20世紀ピアノ協奏曲集(Antheil/Copland/Honegger/Ravel /ミヒャエル・リシェ(p))
Antheil(1900-1959)* ピアノ協奏曲
*ポッペン/バンベルク交響楽団 ミヒャエル・リシェ(p) ARTE NOVA 74321 91014 2 1995/99年録音 300円で購入 Ravel が有名だけれど、あとはあまり聴く機会はないでしょう。こうした新しい、意欲的な録音は廉価盤ではまったくありがたい。この価格は”売れ残り処分”かな?リシェは1962年生まれのドイツの中堅〜ブッフビンダーの弟子筋ですね。正確な技巧と、知的な表現が売りだと思います。この作品に合っているかどうかは、また別な話。

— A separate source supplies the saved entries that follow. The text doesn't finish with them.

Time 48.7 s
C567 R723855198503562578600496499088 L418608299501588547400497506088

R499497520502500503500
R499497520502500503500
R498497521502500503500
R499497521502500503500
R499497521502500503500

ようはするに「ジャズ・テイストな作品」(む、ちょっとムリムリか?)ということか。 Antheilはアメリカの作曲家兼ピアニスト〜人呼んで不良少年(Bad Boy)。自由で気紛れ、ちょっととぼけた味わいがあって、硬派で明るいGershwin〜もっと破壊的(途中のピアノ・ソロ)な、といった印象か。(NAXOSで交響曲出ていて、ちょっと聴いてみたい)20分の単一楽章作品。ああ、好きだなこんな感じ。メロディアスなStravinsky風か。ペトルーシュカにもちょっと似ている。 Coplandは二楽章制の作品で、最初は彼らしい「亜米利加大陸の夜明け」的壮大なる景色、後は「ノリノリのジャズ」といった風景。Bernsteinにも似てまっせ・・・というより、彼が弟子だったか。 Honeggerの作品は以前から知っていて、お気に入りでした。「無機的で、ゼンマイ仕掛けのおもちゃのような曲。カチっとしたオーケストラに、調子外れに弾いたような単純な音形のピアノ。とても不思議でリリカルな味わいがあります」(ワタシ談)〜この通り。ま、ジャズじゃないね。 ラスト、有名なるRavel 。古今東西老若男女の名演犇(ひし)めいてます。それにRavel の”味”を出すのって、ある意味、無理難題中の難題でしょ。バックが正確で、羽目を外さない、ジャズのテイストからはちょっとほど遠い生真面目さ。正確だけど。一連の「20世紀のピアノ協奏曲」の流れとして聴けば、違和感なく楽しめるかも。 この作品には独特の香り、みたいなものが必要でしょ。方向は外していないし、作品の姿もわかりやすい。ピアノの音色もクールで、技術的になんの不足もなし。オーケストラだって美しい。でも、それだけで解決されるような作品でもない・・・彼の個性はHoneggerで一番生かされ、Antheilの「抑制ある破壊」的演奏でも効果充分です。録音はとても良好。 「企画もの」としての完成度は高いと思いました。(2003年11月28日) * 続編も出ました。